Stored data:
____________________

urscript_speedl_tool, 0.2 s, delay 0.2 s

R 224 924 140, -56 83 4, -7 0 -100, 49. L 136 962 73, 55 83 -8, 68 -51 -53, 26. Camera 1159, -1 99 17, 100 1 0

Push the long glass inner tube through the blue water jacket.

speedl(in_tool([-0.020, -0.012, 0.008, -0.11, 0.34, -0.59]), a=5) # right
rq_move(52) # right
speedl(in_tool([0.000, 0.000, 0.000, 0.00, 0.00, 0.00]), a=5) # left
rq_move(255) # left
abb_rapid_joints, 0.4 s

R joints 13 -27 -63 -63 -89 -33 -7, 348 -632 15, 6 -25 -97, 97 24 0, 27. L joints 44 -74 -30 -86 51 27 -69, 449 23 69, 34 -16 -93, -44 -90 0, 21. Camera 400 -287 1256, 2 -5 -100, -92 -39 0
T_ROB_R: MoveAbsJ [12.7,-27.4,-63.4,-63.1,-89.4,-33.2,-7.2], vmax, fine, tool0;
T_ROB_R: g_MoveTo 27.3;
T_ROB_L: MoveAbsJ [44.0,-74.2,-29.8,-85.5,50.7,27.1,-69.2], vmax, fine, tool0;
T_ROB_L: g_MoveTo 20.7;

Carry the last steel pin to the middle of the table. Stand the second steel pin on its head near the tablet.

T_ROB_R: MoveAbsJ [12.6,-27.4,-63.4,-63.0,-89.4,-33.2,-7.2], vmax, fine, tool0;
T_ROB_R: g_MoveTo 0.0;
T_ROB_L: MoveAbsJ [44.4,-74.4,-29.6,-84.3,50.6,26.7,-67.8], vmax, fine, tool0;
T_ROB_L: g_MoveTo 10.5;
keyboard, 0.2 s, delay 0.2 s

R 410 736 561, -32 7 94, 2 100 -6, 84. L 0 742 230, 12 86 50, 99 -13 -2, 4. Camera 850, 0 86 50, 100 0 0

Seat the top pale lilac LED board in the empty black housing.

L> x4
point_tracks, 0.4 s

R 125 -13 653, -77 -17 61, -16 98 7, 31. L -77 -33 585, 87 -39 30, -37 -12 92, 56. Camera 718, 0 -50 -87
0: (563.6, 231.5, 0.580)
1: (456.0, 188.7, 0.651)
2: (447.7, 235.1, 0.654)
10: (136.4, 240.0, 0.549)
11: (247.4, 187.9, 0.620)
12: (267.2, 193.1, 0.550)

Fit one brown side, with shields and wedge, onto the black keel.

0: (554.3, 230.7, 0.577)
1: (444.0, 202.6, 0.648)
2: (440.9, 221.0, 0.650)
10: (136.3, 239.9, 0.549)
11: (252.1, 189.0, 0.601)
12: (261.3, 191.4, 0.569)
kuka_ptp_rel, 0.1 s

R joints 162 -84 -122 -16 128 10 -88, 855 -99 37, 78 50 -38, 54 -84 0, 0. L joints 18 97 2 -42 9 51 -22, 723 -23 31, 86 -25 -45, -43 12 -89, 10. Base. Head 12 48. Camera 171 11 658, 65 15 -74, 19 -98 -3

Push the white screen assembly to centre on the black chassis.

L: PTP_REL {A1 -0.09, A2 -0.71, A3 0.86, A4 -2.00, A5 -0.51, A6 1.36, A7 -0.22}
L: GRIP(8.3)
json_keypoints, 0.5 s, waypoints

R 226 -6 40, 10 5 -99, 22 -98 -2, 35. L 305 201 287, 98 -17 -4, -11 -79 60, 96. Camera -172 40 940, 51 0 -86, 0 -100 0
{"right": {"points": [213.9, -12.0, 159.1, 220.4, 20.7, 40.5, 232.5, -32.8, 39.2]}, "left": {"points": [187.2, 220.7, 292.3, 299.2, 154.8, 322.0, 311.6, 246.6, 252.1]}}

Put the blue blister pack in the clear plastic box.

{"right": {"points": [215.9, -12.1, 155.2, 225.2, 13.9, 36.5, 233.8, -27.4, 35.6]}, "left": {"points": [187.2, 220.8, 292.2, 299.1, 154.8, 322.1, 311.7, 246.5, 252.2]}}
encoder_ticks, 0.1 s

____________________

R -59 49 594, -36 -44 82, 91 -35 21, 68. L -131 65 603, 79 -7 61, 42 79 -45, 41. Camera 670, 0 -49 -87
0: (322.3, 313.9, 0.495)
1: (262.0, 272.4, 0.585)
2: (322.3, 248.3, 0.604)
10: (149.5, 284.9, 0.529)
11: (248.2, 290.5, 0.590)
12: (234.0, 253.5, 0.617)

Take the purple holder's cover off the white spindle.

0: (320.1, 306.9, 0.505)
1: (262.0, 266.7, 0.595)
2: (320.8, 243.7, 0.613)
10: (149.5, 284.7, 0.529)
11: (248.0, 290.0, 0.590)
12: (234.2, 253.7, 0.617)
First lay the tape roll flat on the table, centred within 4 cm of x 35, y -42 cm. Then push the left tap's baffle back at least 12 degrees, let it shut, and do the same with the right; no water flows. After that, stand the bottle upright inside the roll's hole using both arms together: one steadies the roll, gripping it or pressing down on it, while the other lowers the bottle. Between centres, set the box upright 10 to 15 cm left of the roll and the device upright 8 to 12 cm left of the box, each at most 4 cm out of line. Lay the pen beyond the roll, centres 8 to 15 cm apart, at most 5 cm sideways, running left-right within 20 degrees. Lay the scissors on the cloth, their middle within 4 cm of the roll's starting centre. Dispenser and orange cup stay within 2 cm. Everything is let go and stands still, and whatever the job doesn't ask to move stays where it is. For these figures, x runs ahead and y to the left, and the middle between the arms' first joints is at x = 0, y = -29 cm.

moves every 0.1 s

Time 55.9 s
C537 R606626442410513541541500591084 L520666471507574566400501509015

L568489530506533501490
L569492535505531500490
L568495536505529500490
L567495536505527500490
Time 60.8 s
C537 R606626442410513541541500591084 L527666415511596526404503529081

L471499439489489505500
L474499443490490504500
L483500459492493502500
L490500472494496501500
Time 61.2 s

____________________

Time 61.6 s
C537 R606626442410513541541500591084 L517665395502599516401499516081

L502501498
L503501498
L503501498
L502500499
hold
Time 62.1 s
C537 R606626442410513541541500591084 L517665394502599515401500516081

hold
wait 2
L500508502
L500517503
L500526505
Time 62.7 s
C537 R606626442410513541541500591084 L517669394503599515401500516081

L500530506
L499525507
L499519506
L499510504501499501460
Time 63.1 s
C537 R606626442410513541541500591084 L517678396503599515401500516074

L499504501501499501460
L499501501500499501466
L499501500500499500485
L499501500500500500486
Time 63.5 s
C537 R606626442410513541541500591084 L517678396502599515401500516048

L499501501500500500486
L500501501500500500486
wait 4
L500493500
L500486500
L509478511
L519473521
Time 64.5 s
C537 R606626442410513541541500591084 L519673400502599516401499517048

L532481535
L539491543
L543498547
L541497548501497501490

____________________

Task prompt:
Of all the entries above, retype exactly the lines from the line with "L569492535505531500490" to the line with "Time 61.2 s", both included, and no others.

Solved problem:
L569492535505531500490
L568495536505529500490
L567495536505527500490
Time 60.8 s
C537 R606626442410513541541500591084 L527666415511596526404503529081

L471499439489489505500
L474499443490490504500
L483500459492493502500
L490500472494496501500
Time 61.2 s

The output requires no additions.